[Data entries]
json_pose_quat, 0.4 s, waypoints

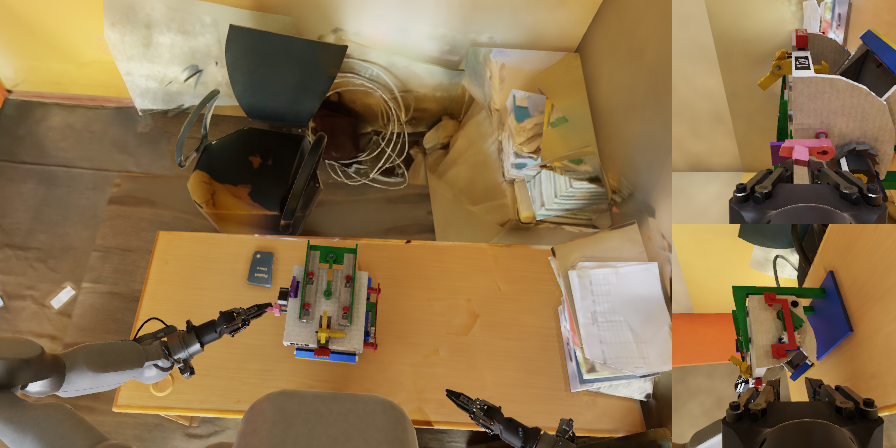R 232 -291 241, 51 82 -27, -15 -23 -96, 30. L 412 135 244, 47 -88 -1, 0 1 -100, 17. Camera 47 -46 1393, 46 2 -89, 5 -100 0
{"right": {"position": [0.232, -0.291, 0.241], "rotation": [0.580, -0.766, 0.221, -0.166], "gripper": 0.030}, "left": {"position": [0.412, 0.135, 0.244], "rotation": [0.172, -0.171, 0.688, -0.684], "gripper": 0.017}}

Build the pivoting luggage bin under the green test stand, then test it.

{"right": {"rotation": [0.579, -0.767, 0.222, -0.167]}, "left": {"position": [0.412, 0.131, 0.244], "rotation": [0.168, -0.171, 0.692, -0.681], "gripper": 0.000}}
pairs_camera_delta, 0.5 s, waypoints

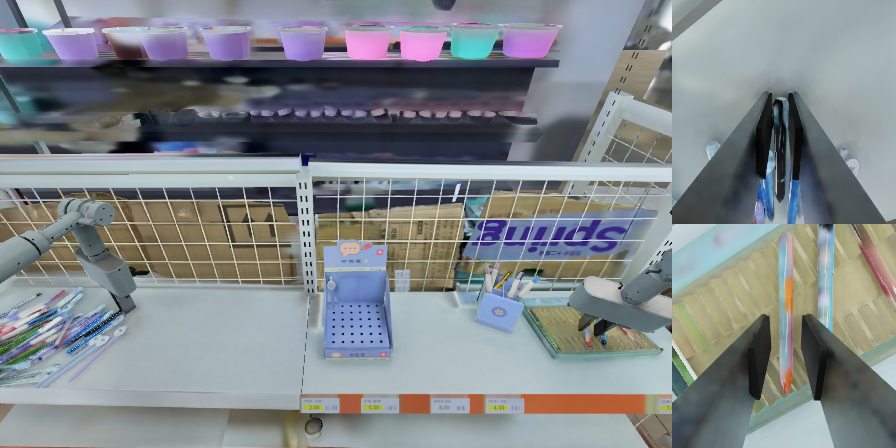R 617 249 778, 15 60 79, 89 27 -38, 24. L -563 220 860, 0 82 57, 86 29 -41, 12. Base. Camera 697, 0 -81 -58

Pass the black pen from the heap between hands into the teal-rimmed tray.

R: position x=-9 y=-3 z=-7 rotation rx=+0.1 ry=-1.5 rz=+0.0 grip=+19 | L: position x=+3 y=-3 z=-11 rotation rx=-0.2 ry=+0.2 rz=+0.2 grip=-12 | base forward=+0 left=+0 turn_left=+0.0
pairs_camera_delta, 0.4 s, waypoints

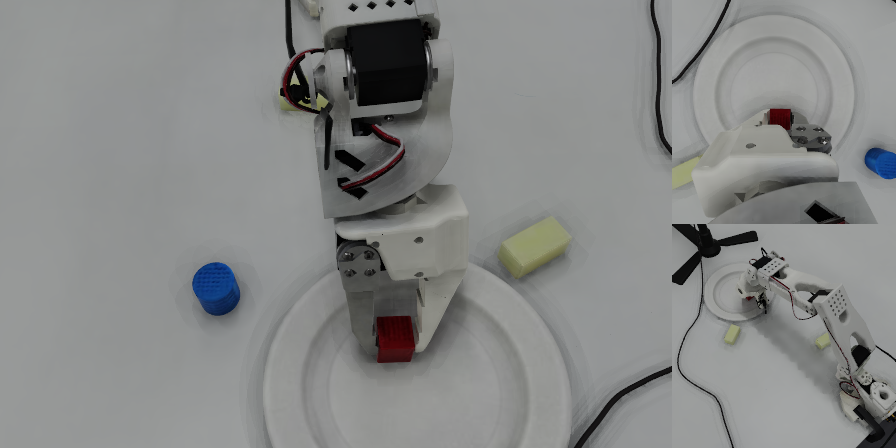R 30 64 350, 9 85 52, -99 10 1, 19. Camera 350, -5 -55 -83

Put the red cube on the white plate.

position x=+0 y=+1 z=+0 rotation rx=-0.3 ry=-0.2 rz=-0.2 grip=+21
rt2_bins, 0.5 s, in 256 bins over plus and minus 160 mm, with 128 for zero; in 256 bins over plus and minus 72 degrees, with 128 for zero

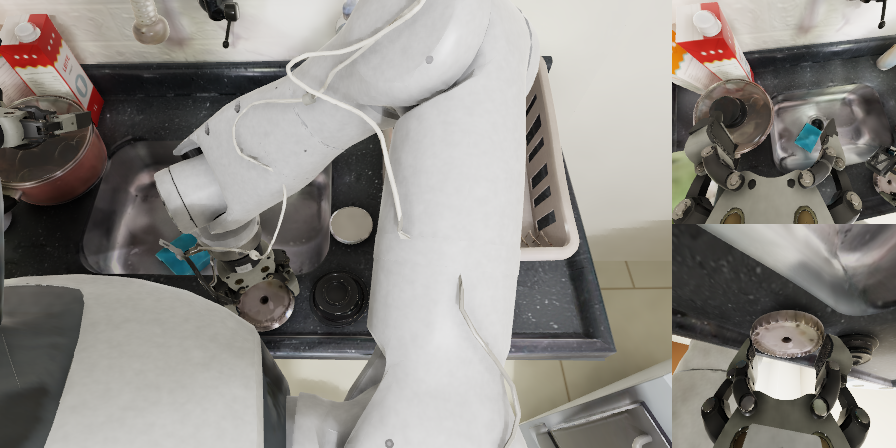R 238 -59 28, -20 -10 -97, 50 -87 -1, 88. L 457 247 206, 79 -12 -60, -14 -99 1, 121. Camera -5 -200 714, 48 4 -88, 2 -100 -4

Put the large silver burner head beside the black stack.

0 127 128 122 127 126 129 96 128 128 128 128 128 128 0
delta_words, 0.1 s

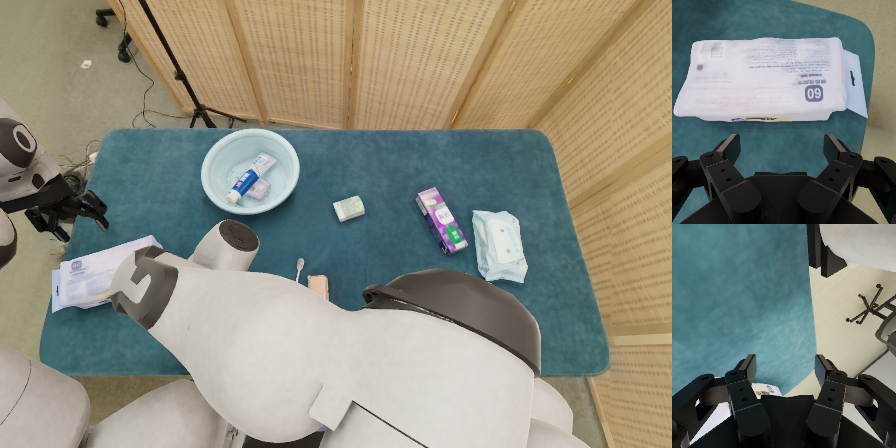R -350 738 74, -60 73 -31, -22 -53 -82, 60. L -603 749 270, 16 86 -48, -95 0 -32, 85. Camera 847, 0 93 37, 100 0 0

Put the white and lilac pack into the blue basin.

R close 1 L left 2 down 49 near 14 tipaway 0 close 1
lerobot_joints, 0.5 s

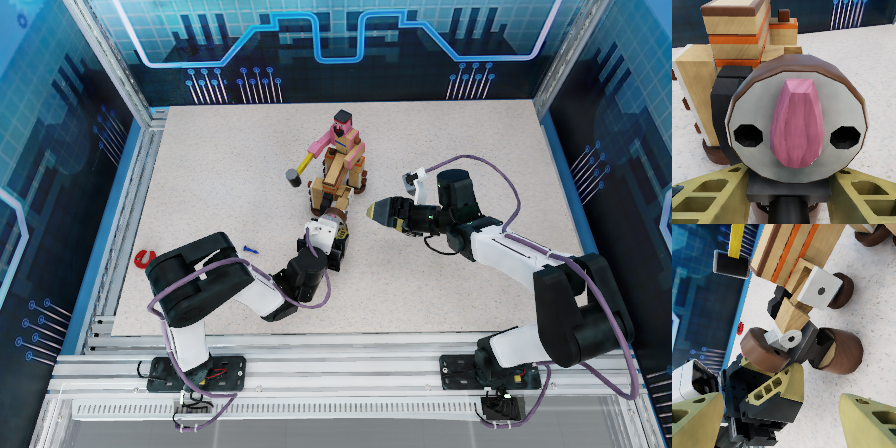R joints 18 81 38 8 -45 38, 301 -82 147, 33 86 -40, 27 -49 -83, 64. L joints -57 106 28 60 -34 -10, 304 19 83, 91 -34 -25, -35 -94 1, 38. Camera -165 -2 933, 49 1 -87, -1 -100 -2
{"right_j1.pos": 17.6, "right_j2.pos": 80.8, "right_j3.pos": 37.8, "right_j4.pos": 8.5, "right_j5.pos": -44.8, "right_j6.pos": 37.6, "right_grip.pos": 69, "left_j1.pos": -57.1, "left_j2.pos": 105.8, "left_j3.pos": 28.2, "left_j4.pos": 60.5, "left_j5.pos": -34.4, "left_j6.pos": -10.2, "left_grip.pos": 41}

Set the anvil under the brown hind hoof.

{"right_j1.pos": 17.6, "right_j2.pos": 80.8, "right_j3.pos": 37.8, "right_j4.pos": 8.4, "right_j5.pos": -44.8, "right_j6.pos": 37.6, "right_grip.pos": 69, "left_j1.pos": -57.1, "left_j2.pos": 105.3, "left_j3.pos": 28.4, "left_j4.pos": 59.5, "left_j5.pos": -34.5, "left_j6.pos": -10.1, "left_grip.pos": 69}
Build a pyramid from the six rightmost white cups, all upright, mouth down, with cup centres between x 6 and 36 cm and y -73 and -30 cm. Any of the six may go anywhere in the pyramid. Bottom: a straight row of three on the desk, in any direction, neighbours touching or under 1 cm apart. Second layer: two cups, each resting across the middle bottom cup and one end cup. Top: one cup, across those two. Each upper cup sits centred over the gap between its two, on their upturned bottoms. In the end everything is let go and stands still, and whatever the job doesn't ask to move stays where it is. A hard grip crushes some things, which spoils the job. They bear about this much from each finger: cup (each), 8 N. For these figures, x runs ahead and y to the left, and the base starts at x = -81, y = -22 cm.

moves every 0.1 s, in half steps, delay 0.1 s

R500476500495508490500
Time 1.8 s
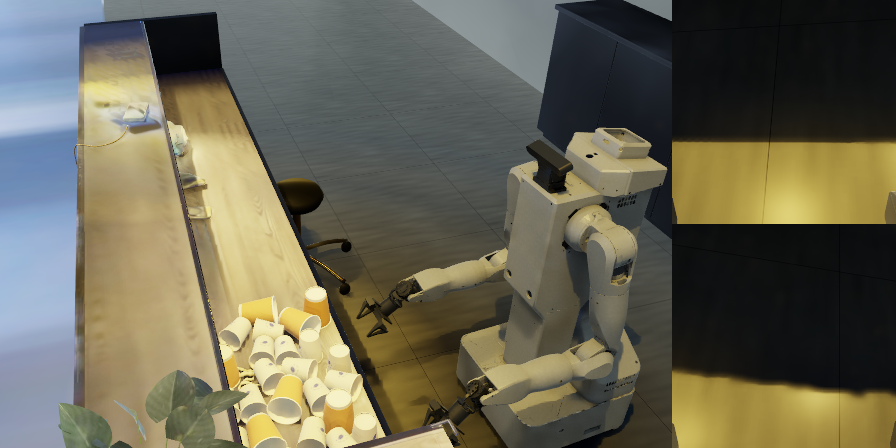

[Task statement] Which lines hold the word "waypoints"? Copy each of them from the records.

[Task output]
json_pose_quat, 0.4 s, waypoints
pairs_camera_delta, 0.5 s, waypoints
pairs_camera_delta, 0.4 s, waypoints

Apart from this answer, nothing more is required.